Старик Рэнсом – такой же выходец из «трясины», как и Саймон, тоже в молодости подрабатывал на фермах, пока не скопил достаточно денег, чтобы открыть свой маленький магазинчик на Восьмой улице. Предприимчивости Рэнсома хватило бы и на центр, но туда его не пустили: ушлые дельцы, вроде отца Риккардо, намекнули ему, что он должен быть благодарен за одну только возможность торговать в городе.
Рэнсом согласился, но жильцов с Восьмой и Олм стрит, заглядывающих к нему в магазин, ненавидел: они не отличались от «трясиновцев», среди которых он жил, – та же неприязнь к людям, та же грязь и нищета, но вместе с тем они – часть города, которую недолюбливают, но не презирают. Их дети могут учиться в школе и не думать об издевательствах: ни учителя, ни сверстники не будут тыкать в них пальцем, бить и оскорблять. У них есть работа, даже если они не могут сложить один плюс один. У них есть всё, чего они не ценят.
Протяжный звук сигналящего автомобиля разнёсся по улице. Далия выглянула в окно: у дома стоял чёрный «Форд Торино».
Риккардо хмыкнул:
– Мама приехала. Ты опоздала, заболтала меня, и я не успел сказать, что у тебя сегодня выходной. Записки не будет, – добавил он, поднимаясь с дивана.
– Тогда увидимся на следующей неделе?
– На следующей неделе мы не увидимся. У Карлы день рождения.
Далия улыбнулась.
– Твоя подружка?
– Дочь друзей нашей семьи, – он закинул сумку на плечо. – Не провожай.
«Форд», который отец пригнал в прошлом году из Пенсильвании, тарахтел.
– Привет, – сказал Риккардо, усаживаясь на пассажирское сиденье.
Мать не отреагировала. Под бодрый голос Пола Маккартни автомобиль сдал назад.
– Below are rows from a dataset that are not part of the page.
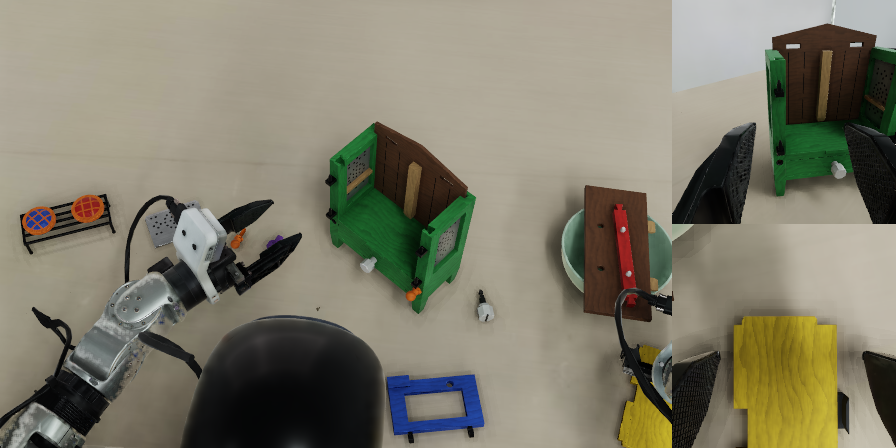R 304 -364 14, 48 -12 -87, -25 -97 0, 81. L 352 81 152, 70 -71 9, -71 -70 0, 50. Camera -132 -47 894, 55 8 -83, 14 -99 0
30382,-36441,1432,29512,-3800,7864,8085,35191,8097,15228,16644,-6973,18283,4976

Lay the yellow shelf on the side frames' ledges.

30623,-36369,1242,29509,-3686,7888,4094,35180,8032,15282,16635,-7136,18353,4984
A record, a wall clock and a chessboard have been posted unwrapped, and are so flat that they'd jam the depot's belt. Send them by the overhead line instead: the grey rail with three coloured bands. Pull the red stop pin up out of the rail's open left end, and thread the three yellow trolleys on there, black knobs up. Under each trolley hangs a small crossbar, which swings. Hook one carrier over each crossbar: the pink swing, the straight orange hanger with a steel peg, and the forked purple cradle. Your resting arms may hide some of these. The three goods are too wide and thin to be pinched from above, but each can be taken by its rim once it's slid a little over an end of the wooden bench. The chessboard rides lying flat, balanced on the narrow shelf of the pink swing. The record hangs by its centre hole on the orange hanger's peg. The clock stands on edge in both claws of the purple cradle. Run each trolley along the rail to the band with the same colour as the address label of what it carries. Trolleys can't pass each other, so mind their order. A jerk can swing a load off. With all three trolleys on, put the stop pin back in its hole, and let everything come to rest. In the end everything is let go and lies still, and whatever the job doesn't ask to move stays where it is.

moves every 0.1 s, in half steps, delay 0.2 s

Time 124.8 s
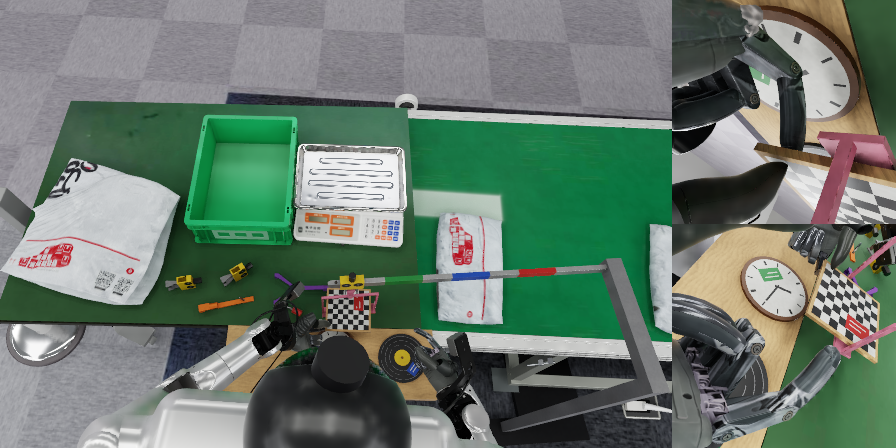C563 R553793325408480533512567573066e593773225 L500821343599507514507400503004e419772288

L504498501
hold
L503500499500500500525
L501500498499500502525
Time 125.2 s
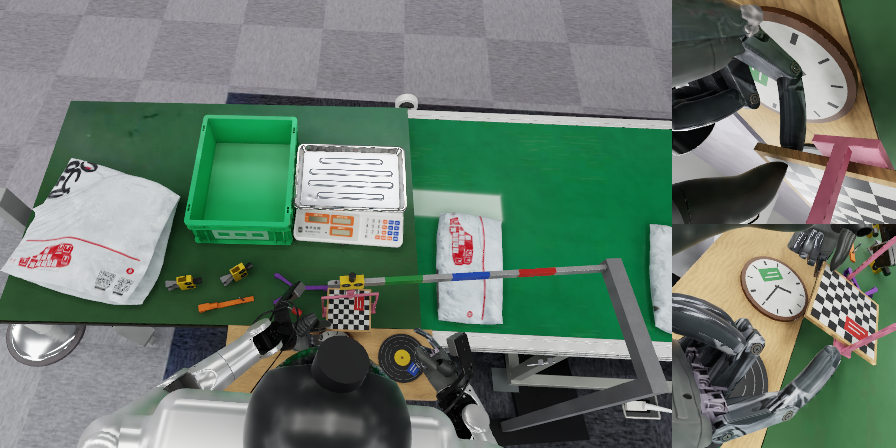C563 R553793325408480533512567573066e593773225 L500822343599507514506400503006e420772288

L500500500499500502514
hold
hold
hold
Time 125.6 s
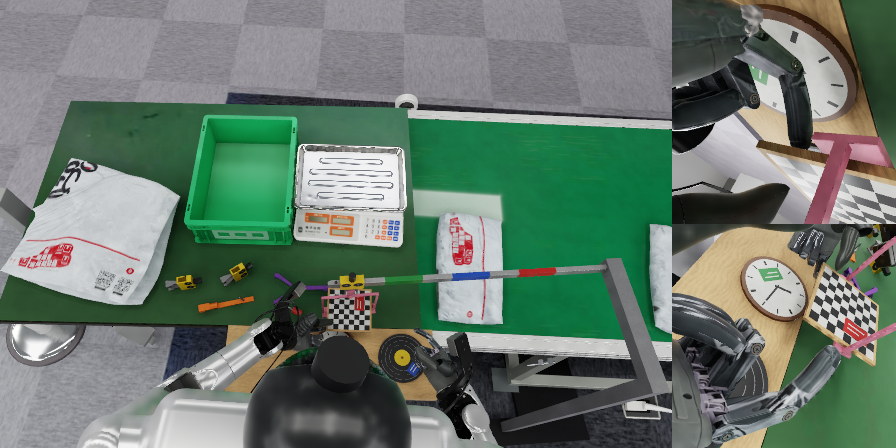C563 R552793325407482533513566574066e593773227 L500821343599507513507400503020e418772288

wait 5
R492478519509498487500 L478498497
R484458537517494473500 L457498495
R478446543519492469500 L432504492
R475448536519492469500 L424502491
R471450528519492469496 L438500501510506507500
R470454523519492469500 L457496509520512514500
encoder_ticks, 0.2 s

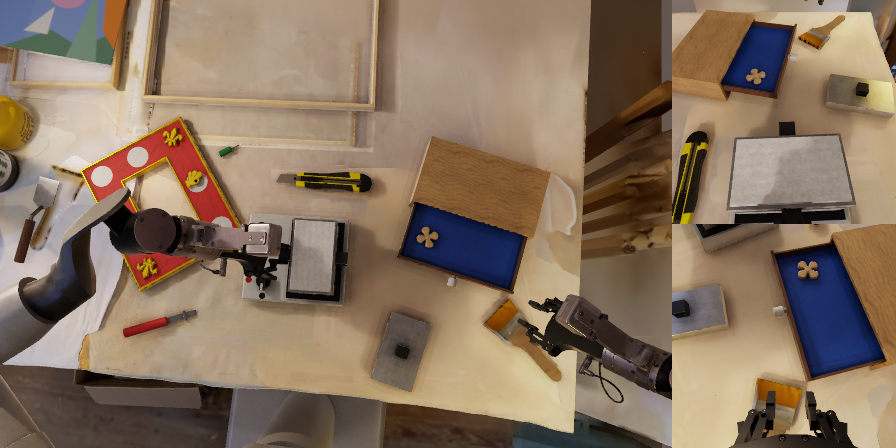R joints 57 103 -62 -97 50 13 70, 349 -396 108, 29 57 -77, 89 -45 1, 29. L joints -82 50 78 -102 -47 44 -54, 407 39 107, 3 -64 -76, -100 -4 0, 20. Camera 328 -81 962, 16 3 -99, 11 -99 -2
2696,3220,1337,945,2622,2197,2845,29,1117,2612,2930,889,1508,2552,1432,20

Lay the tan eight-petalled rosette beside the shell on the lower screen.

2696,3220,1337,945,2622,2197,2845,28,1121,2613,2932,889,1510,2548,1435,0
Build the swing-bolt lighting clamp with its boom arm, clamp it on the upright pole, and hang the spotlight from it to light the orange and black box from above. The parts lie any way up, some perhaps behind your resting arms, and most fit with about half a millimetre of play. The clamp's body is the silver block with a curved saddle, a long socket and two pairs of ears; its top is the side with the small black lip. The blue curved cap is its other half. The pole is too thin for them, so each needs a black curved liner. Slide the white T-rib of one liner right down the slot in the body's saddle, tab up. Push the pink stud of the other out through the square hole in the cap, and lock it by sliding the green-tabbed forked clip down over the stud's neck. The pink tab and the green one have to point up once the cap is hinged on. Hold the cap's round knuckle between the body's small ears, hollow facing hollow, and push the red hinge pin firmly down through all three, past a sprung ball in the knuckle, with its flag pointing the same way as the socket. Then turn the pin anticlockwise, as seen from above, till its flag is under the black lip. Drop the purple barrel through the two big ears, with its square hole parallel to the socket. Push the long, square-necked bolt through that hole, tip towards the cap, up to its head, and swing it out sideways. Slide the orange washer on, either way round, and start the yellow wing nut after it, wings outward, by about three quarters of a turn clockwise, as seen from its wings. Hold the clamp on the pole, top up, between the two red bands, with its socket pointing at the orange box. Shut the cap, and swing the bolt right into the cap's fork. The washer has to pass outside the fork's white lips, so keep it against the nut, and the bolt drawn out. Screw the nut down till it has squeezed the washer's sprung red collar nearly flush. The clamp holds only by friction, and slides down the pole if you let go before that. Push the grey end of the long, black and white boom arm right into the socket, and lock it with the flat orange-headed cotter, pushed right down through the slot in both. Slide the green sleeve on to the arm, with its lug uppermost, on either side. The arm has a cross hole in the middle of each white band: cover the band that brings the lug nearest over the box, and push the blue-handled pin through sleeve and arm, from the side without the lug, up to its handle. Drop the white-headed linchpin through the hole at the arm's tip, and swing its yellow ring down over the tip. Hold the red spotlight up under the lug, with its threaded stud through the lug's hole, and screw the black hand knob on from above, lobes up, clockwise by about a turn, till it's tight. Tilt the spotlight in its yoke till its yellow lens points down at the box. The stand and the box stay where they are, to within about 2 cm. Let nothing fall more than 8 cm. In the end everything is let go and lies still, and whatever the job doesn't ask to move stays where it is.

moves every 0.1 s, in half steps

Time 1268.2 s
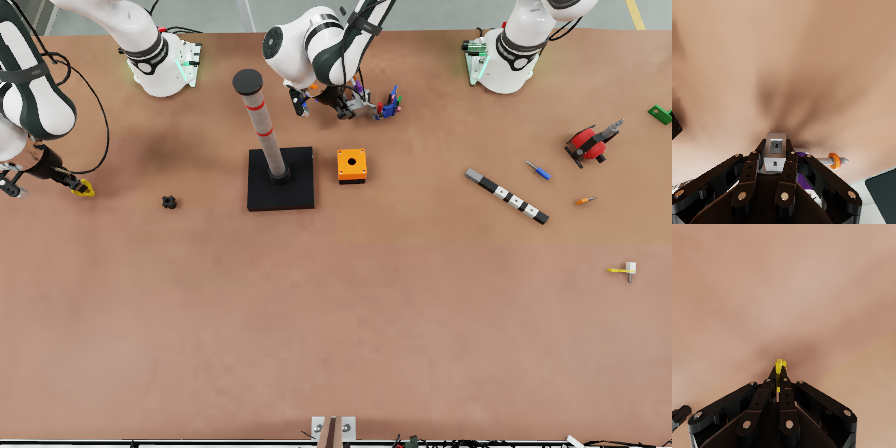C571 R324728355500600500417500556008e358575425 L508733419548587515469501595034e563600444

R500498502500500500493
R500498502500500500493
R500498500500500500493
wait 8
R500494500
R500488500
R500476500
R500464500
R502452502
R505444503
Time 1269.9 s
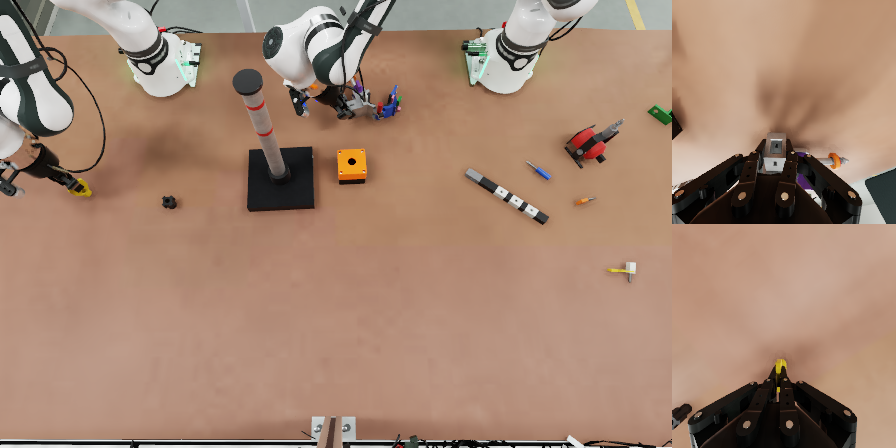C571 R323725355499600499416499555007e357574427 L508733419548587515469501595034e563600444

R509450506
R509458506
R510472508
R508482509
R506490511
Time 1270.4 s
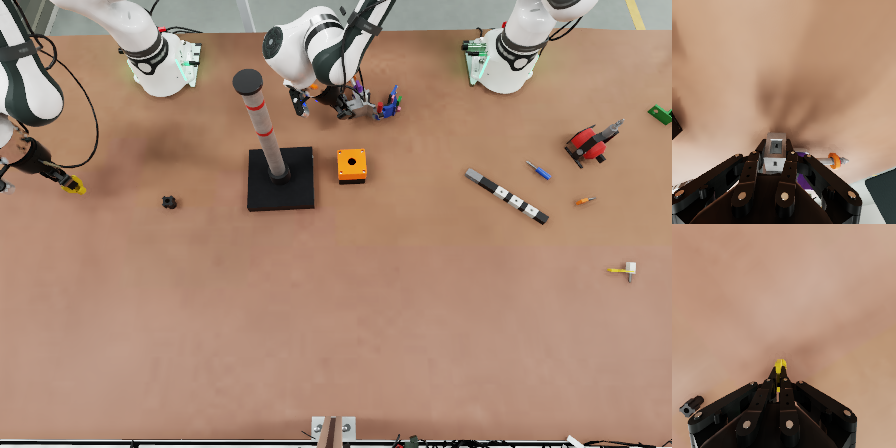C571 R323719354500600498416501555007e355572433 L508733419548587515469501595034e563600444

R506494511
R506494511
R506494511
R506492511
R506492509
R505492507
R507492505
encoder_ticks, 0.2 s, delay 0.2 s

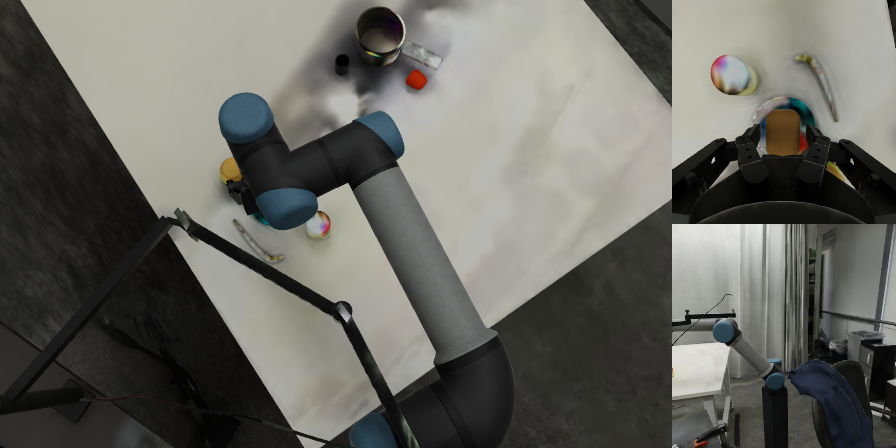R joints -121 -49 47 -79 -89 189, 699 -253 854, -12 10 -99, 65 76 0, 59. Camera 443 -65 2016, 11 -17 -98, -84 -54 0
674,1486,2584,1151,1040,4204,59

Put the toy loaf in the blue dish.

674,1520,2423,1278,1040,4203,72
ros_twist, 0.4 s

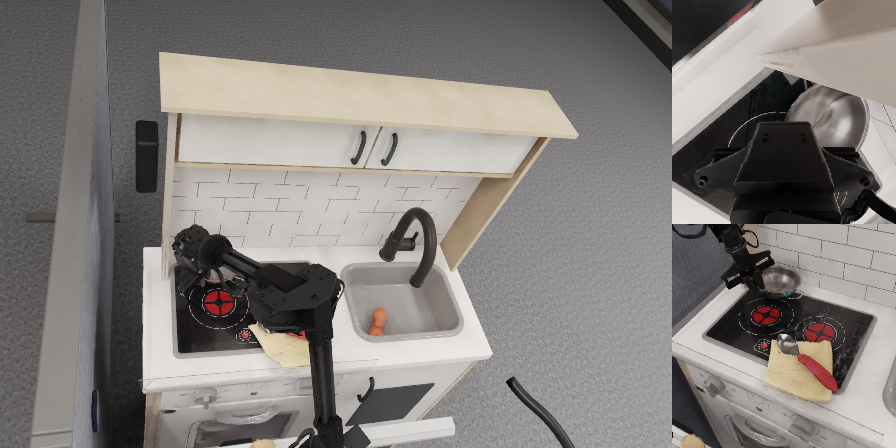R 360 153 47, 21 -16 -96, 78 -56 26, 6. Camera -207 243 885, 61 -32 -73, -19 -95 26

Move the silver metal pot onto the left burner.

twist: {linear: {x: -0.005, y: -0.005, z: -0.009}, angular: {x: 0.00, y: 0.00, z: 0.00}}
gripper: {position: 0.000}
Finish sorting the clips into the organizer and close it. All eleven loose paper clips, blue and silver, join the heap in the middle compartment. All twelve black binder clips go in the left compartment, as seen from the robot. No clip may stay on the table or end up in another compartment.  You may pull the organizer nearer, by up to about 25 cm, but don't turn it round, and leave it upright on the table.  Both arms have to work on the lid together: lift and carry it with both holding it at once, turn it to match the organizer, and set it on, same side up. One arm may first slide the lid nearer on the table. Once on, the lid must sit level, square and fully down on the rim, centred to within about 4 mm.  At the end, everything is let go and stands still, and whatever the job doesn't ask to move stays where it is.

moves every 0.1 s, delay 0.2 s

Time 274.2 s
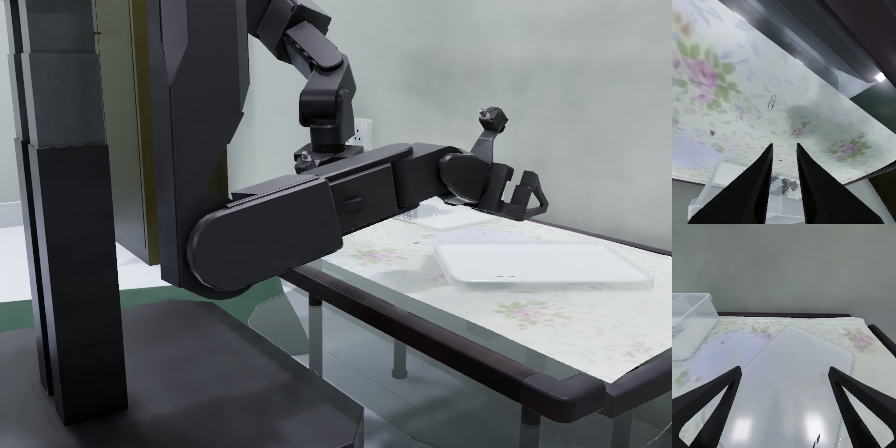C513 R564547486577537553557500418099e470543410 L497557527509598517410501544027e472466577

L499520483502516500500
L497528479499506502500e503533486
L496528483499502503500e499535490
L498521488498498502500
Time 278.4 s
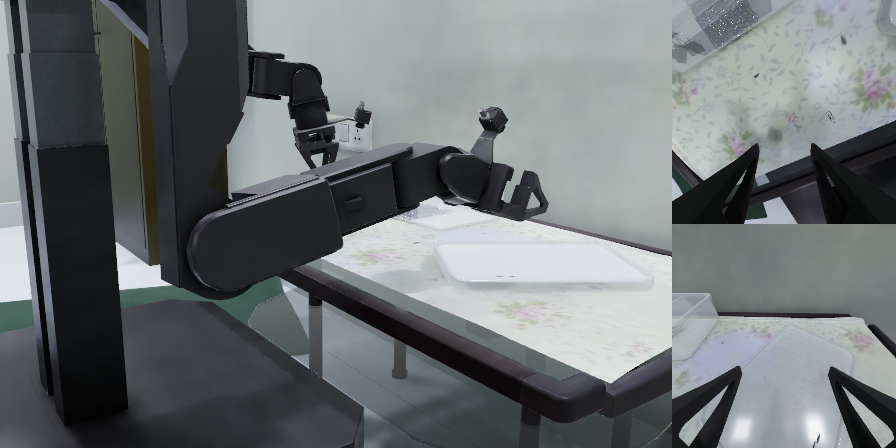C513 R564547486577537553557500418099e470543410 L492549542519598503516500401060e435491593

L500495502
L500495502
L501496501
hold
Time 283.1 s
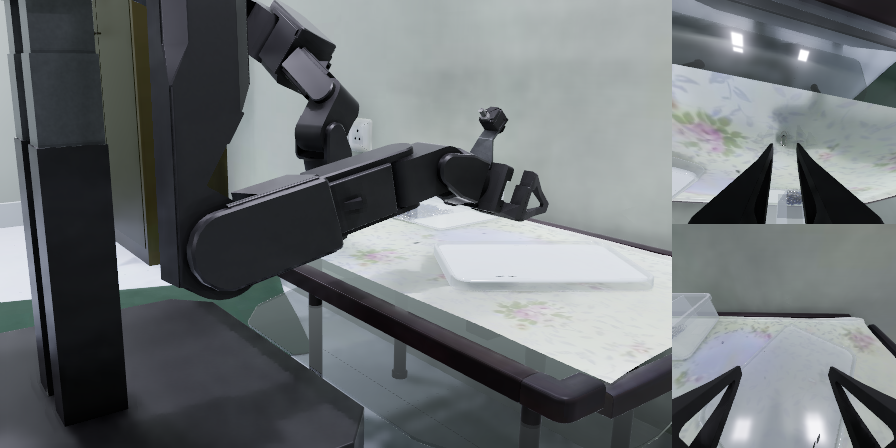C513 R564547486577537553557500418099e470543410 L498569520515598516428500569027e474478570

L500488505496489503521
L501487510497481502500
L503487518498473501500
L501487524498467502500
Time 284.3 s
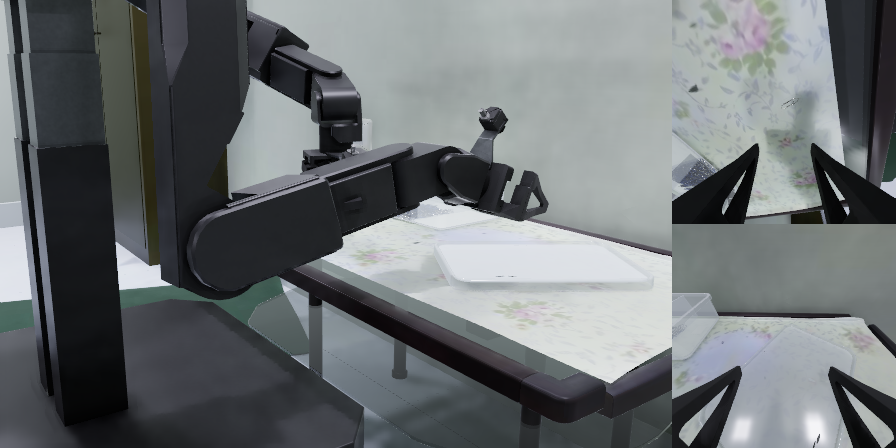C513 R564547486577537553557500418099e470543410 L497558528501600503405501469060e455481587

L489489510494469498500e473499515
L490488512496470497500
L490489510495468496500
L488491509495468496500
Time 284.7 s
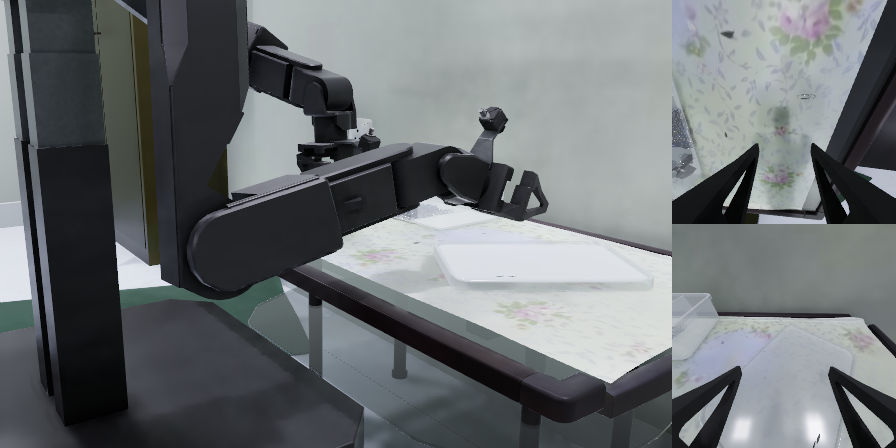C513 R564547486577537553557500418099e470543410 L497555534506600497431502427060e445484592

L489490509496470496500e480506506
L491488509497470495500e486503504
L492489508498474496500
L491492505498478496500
– Ты злишься, потому что доктор Норвелл перенёс приём на вторник? – спросил Риккардо, наблюдая за матерью. Она была возбуждена, и её руки метались между рулём и рычагом. Движения были быстрыми и резкими, словно она управляла не автомобилем, а трактором.
– Я не злюсь.
Психотерапевт Джеймс Норвелл жил на улице Красных роз в доме, доставшемся ему от родителей. Он переделал комнату на первом этаже под кабинет, где принимал пациентов, не нуждавшихся в стационарном лечении. Риккардо ходил к нему на консультации по средам и каждый раз поражался, как под нелепым предлогом не поднялся на второй этаж и не выбросился из окна: скучная болтовня Норвелла и его бессмысленные вопросы нагоняли тоску сильнее, чем собственные мысли.
«Форд» остановился.
– Мам? – позвал Риккардо.
– Что?
– Ты…
<Ты меня любишь?>
–…пойдёшь со мной или подождёшь в машине?